Le 25 mai 1728, sous la pression des Champenois, le roi de France Louis XV autorise le transport des vins en bouteilles de verre. Le 8 mars 1735, il réglemente de manière stricte leur fabrication et usage en vue de limiter la fraude. Ces deux arrêts vont faciliter la commercialisation des vins de France. Ils découlent du développement de l'industrie verrière d'une part et des impératifs commerciaux liés à la naissance du champagne d'autre part.
« Au début du XVIIe siècle, la plupart des régions d'Europe maîtrisent bien l'art du verre, mais les carafes et bouteilles sont minces et fragiles. Elles servent essentiellement à servir le vin chez les marchands, dans les cabarets ou à table », raconte le géographe Jean-Robert Pitte, dans son ouvrage La Bouteille de vin.
À partir de 1632, les Anglais sont les premiers à fabriquer des bouteilles en verre épais, résistant et sombre, selon une nouvelle technique. C'est une révolution. Ce progrès va changer la donne à jamais. « Vers 1660, l'Angleterre fait déjà usage de ces bouteilles pour produire dans ses chais du vin mousseux à partir des vins tranquilles de Champagne », poursuit Jean-Robert Pitte. La mousse séduit les consommateurs et la mode de ce nouveau breuvage gagne la France au tournant du XVIIIe siècle.
Dans le même temps, « les premières bouteilles françaises en verre épais apparaissent, sans doute en Argonne, aux confins de la Champagne, continue le géographe. [...] La production de champagne effervescent se développe alors dans sa région de production et prend son essor à partir des années 1720-1730. [...] Quittant Épernay par la Marne, les expéditions de bouteilles en verre de Champagne [...] commencent dès les premières années du XVIIIe siècle ».
Ces expéditions sont d'abord illégales.
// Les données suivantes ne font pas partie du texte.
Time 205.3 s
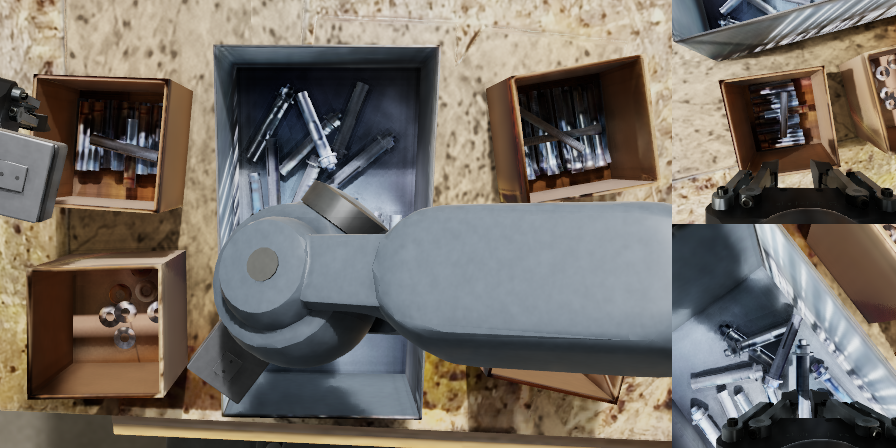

À l'époque, en effet, les artisans verriers maîtrisaient difficilement la contenance de leurs bouteilles. Pour éviter les fraudes sur les volumes, il était donc interdit de conditionner et de commercialiser les vins en bouteilles. Ceux-ci étaient transporter en fûts au volume bien définis.
En 1724, les Rémois demandent au roi de lever cette interdiction. Leur argumentaire précise que « les consommateurs préfèrent désormais le vin de Champagne mousseux ». Ils affirment que « le commerce des vins de Champagne a considérablement augmenté depuis quelques années par les précautions que l'on prend au lieu du cru de les faire tirer en bouteilles à la première lune de mars, afin de les rendre mousseux ». Ils expliquent également que ce champagne mousseux perd ses qualités s'il est transporté en fûts.
Lui-même amateur de champagne effervescent, Louis XV répond favorablement à leur demande par l'arrêt du 25 mai 1728. Résolu à favoriser le commerce, le roi de France autorise ainsi « le transport du vin de Champagne en paniers de 50 ou 100 bouteilles vers les ports de Rouen, Caen, Dieppe et du Havre » afin qu'ils soient exportés à l'étranger. C'est le début d'une belle réussite économique.
« Dès lors, l'élaboration du champagne mousseux dans son terroir de production et sa commercialisation progressent tandis que la production des marchands anglais décline », poursuit Jean-Robert Pitte. La demande augmente. Les fraudes à la contenance aussi.
La déclaration royale du 8 mars 1735 vise à y mettre un terme. « Les plaintes qui nous ont été faites sur les différents abus [...] dans la fabrication des bouteilles et carafons de verre destinés à renfermer les vins et autres liqueurs, [...] nous ont déterminés, pour l'intérêt public, à y pourvoir par un règlement précis », souligne le roi, en préambule. Il fixe leur contenance à une pinte de Paris (93 cl) et leur poids à 25 onces (700 g) minimum. Tous les opérateurs doivent s'y soumettre sous peine de fortes amendes, et, pour les marchands et les cabaretiers, de confiscation des vins.
Les marchands faïenciers - les revendeurs de bouteilles -, eux, sont tenus « de faire dans la quinzaine, au greffe de police de chaque ville du royaume, leur déclaration de stocks de bouteilles avec leurs poids et jauge », indique la déclaration. Le règlement est strict, mais les fraudes vont malgré tout fleurir. « Jusqu'à la mise au point, au XXe siècle, des machines entièrement automatiques, la contenance des bouteilles ne pourra jamais être réellement garantie par les verriers », conclut Jean-Robert Pitte. Ce qui n'a pas empêché l'essor des ventes de vins en bouteilles, notamment de Champagne.
Bibliographie : La Bouteille de vin, J.-R. Pitte. Ed. Tallandier. Vins, vignes et vignerons, Marcel Lachiver. Ed. Fayard.